Asian insurers are increasingly focusing on environmental, social and governance (ESG) factors in investments, courtesy of a mixture of carrot and stick factors that has already encouraged their European peers to begin embracing the principles. 

Institutional investors in the region have been generally slower to incorporate ESG factors on investment decisions and strategies than their European peers, and this includes Asia-based insurers as a group, said Sally Yim, associate managing director in the financial institutions group at Moody’s Investors Service.

Sally Yim, Moody's

“That’s partly driven by the fact the investors haven’t demanded as much, but at the same time, the regulators and customers are also not as active compared to those in Europe in expecting insurers to incorporate ESG factors into their investment decisions,” Yim told AsianInvestor.

One issue is a lack of easily identifiable ESG-friendly assets. China has traditionally been the highest issuer of green bonds, but overall level of issuance in Europe is far higher than in the US and Asia, which also helped explain why the predominantly fixed income-investing Asian insurers are less active at this stage.

However, Yim noted that “we see an increasing awareness and efforts of Asian insurers on ESG as there has been more focus on it by regulators, investors and customers, as well as to compare with their global counterparts”.

Moody’s expects global green bond issuance to hit $200 billion in 2019, a bit over 20% larger than the $167 billion recorded in 2018, which itself was 6% higher than the total volume in 2017. The rating agency said a combination of strong investor demand, increased governmental focus on addressing climate change and an increasing number of (predominantly European) repeat green bond issuers are ensuring growth in overall issuance.

Asia-based insurers should increasingly look to invest in these deals. The companies are increasingly incorporating ESG factors in their investment plans, while insurance industry associations establishing the Principles of Sustainable Insurance and promoting the importance of sustainability and ESG integration in the investment process. Another reason for increased interest in ESG is the increased emphasis on ESG among credit rating agencies like Moody’s.

ESG FOLLOWERS

Analysing the exact level of insurer engagement in ESG is difficult, because there are so many approaches the investors can take, said Helga Birgden, Mercer’s global business leader for responsible investment.

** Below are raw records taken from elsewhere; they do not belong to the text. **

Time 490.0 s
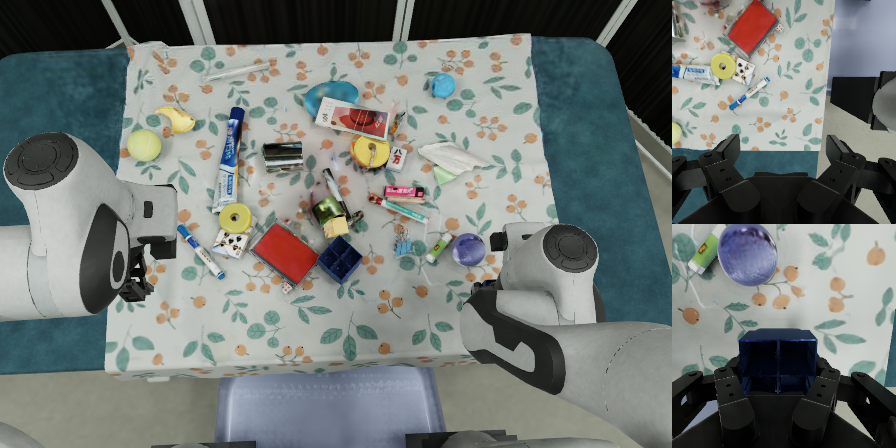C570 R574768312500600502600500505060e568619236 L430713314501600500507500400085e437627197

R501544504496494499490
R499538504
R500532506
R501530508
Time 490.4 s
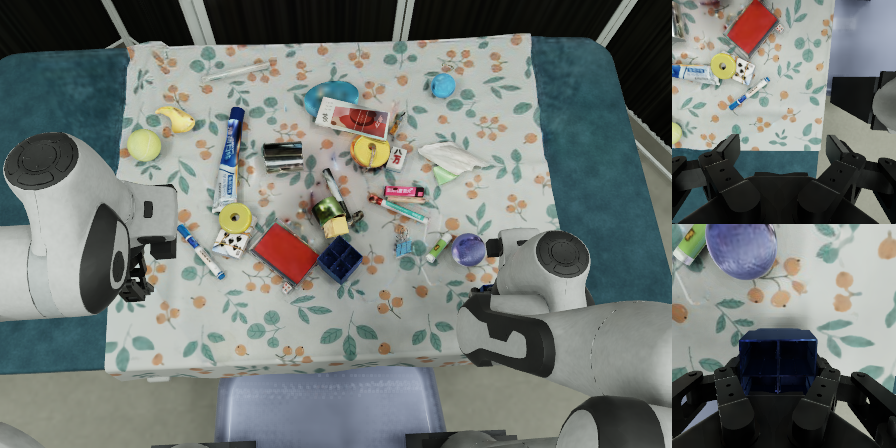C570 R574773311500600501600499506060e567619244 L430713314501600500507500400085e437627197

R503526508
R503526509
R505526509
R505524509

One example of a more active investor is Japan Nippon Insurance, which has invested around ¥370 billion ($3.4 billion) into ESG-themed investments, including green bonds, social bonds and renewable energy projects, said Birgden.

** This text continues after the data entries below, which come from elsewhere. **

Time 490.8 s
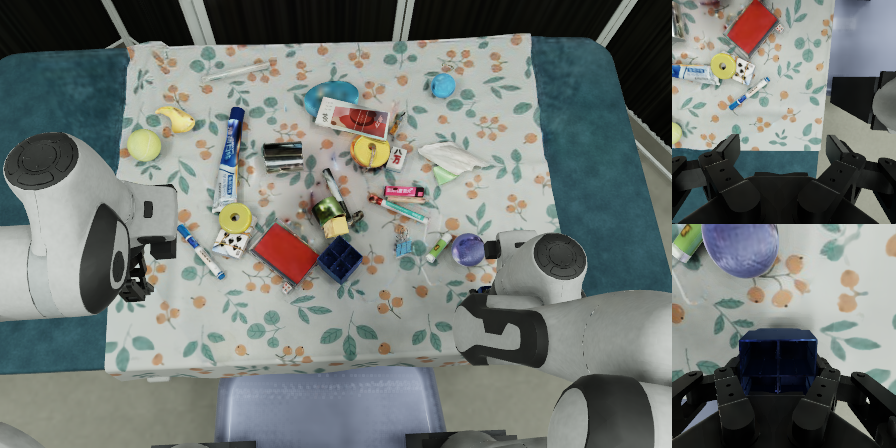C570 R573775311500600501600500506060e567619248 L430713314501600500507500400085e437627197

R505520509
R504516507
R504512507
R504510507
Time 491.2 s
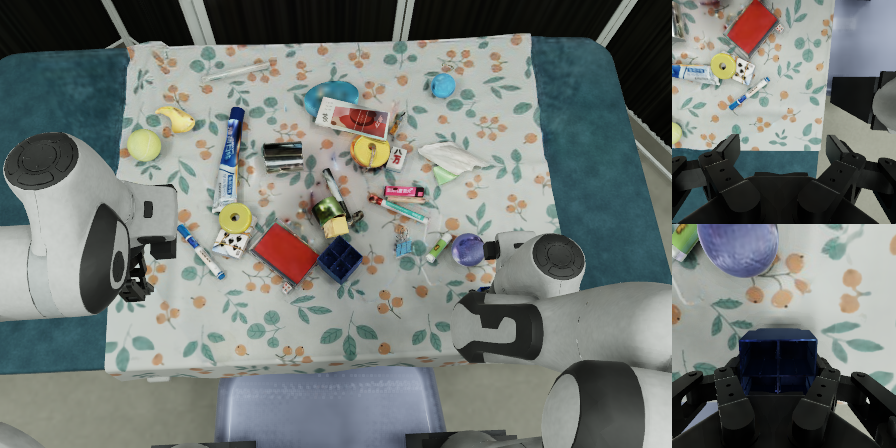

Another Japanese insurer, Tokio Marine, has taken a different ESG approach so far. It has focused on working with the government to help it address its national energy policy needs, to prevent damage due to climate change from spreading. The insurer is examining the possibility of installing and operating renewable energy facilities in its companies while also providing products and services such as liability insurance concerning environmental pollution and environmental consulting. In addition, Tokio Marine is looking to conduct research into climate scenario modelling, to increase the possibility of anticipating future climate-related events. 

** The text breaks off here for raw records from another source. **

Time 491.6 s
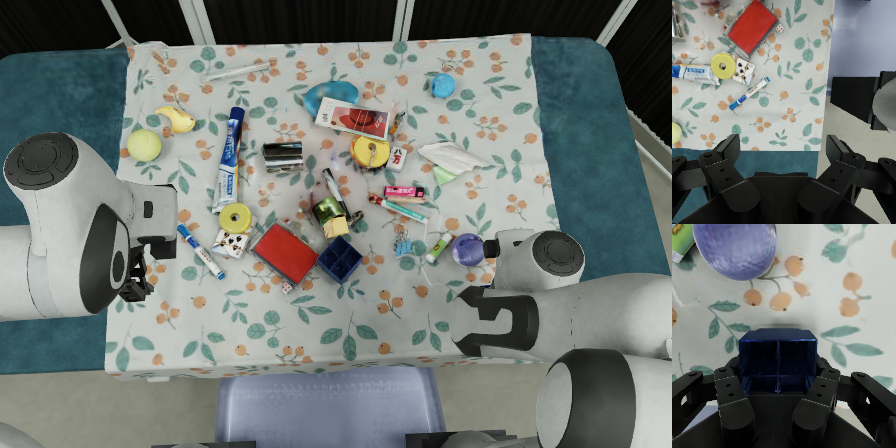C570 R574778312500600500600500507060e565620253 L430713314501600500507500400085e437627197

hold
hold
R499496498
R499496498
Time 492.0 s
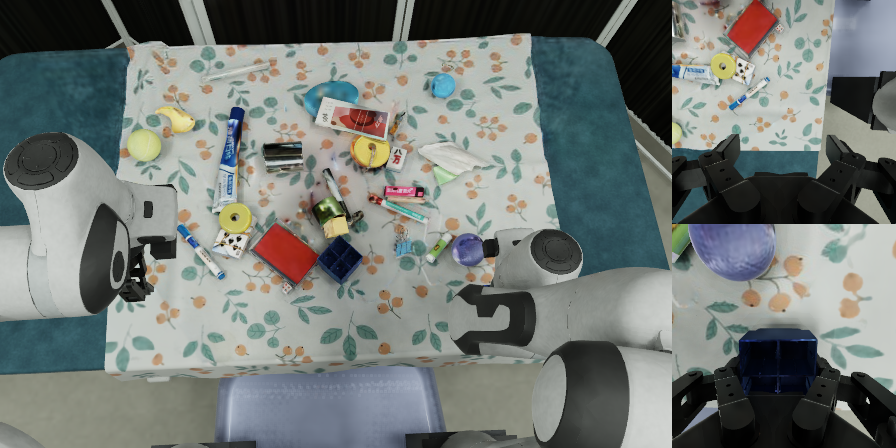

Japanese and Australian asset owners have generally been the most sophisticated in terms of incorporating ESG considerations, with the factors playing a more important role in the enterprise risk management (ERM) and investment decisions of Japanese investors, said Yim. Insurers may have been slower on the uptake then some of their pension peers, but they are coming under increasing pressure from regulators and policymakers to allocate more capital to support a sustainable economy. 

European insurers have already received increasing pressure from regulators and the public to divest from their investments in thermal-coal linked assets and to stop insuring companies operating in the sector. Similarly in Asia, public and regulatory scrutiny has been rising on insurers to reduce their involvement with the palm oil industry, a large contributor to deforestation and ultimately climate change.

 

There are potential advantages for insurers that fully embrace ESG when investing, argued Yim. A responsible investing approach encourages insurers to think long term, diversify their portfolios, manage regulatory trends, and consider more broadly the material risks and opportunities across all asset classes. It is also an opportunity to expand a brand’s reach.

“We view positively the proactive steps taken by some insurers to moderate their exposure to carbon transition risk, including reducing exposure to assets at higher risk of being stranded,” Yim said. “These insurers could, in fact, benefit from reduced exposure to potential environmental liability risks associated with thermal coal industries.”

INVESTING BARRIERS

To date the market’s focus has been mostly on using ESG integration for equity investments, but Birgden argued that it makes sense for insurers to adopt the assessment strategy for fixed income portfolios, which typically account for about 85% of their investments.

Elsa Birgden, Mercer

With an ESG integration approach, investors judge the issuers of assets by their commitment to a set of environmental, social and governance metrics. Birgden argued that this approach can potentially offer risk management benefits, by revealing borrowers with poor governance or information disclosure, or which are exposed to climate change but haven't done enough about it.

ESG integration has to date had the most success in corporate debt, where it’s easier to identify companies' ESG-friendly revenue flows or spending plans, although there has been some early innovation in the sovereign, sub-sovereign and securitised sectors too, Birgden noted.

Were insurers to use more of the available tools to consider ESG integration and model scenarios around climate change, they may be able to better identify how to build resilient fixed income portfolios that can manage such risks, she added.